Leland Walker Carr (September 29, 1883 - May 30, 1969) was an American jurist.

== Biography ==
Born on a farm in Livingston County, Michigan, Carr went to Michigan Normal State College in Ypsilanti, Michigan and then received his law degree, in 1906, from the University of Michigan Law School. Carr then taught school and was superintendent of public schools. Carr served as assistant district attorney and as an assistant attorney general. Carr served as Ingham County, Michigan circuit court judge. Carr then served as a Michigan Supreme Court justice from 1945 to 1963 and served as chief justice. Carr was appointed as the successor to Howard Wiest by Governor Harry F. Kelly in 1945. Carr died in Lansing, Michigan at his home.

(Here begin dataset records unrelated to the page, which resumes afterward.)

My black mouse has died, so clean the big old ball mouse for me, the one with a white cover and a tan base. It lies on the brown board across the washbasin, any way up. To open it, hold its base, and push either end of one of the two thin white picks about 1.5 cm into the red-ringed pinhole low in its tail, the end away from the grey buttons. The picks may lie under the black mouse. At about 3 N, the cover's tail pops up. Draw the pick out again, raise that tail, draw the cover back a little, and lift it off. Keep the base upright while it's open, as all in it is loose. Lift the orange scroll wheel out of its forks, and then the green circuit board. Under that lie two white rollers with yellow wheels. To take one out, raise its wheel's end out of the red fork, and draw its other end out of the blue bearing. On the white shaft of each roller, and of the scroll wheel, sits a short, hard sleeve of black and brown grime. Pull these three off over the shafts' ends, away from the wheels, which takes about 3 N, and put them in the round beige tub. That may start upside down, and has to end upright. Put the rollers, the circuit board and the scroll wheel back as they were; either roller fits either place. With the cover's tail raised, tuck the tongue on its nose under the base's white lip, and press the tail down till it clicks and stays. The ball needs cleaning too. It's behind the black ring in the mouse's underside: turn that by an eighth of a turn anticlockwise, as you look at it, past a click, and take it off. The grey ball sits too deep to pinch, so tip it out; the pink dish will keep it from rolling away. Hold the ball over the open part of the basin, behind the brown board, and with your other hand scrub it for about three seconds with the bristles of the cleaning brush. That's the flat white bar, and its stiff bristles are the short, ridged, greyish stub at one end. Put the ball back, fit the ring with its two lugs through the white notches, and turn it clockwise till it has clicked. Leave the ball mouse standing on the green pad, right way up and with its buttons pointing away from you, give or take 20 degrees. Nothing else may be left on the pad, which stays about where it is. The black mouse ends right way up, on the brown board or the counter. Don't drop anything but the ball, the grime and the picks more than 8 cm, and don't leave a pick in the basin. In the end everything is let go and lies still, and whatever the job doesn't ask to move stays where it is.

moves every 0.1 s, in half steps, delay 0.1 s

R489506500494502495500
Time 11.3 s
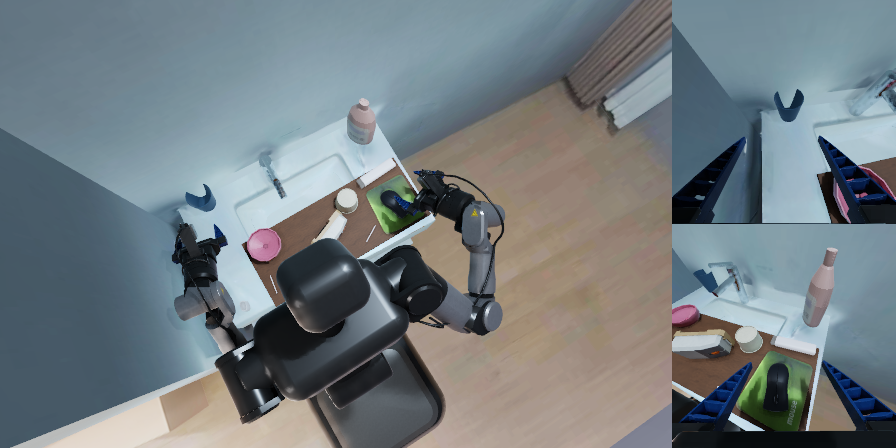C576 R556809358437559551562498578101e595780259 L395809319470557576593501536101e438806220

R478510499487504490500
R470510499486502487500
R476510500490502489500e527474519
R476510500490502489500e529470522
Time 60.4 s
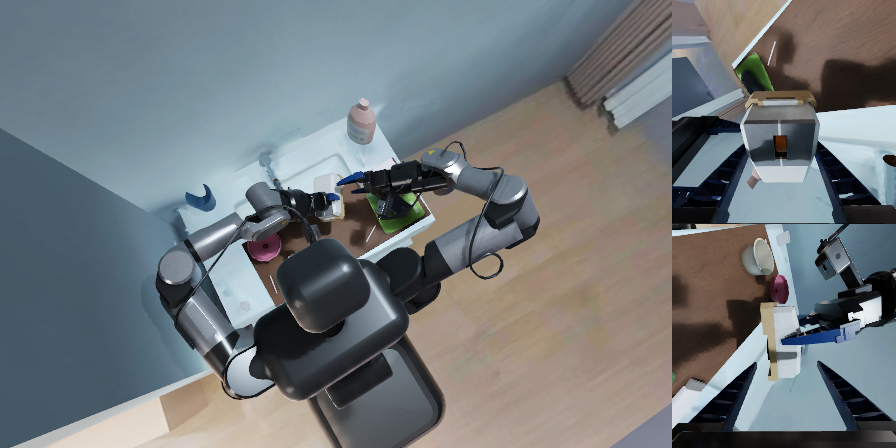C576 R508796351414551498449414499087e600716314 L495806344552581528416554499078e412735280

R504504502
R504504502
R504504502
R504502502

He was the subject of a portrait executed in 1970 by Detroit artist Roy C. Gamble (1887 - 1972) which hangs at the Supreme Court. The portrait joins nine others by Gamble of Chief Justices. (Note: The other Chief Justices painted by Gamble are: Honorable George E. Bushnell, Hon. Henry M. Butzel, Hon. Leland Carr, Hon. Bert D. Chandler, Hon. George Clark, Hon. Louis H. Fead, Hon. William Potter, Hon. Raymond Starr and Hon. Harry Toy. Inexplicably, Howard Weist's portrait is not listed in the following source.)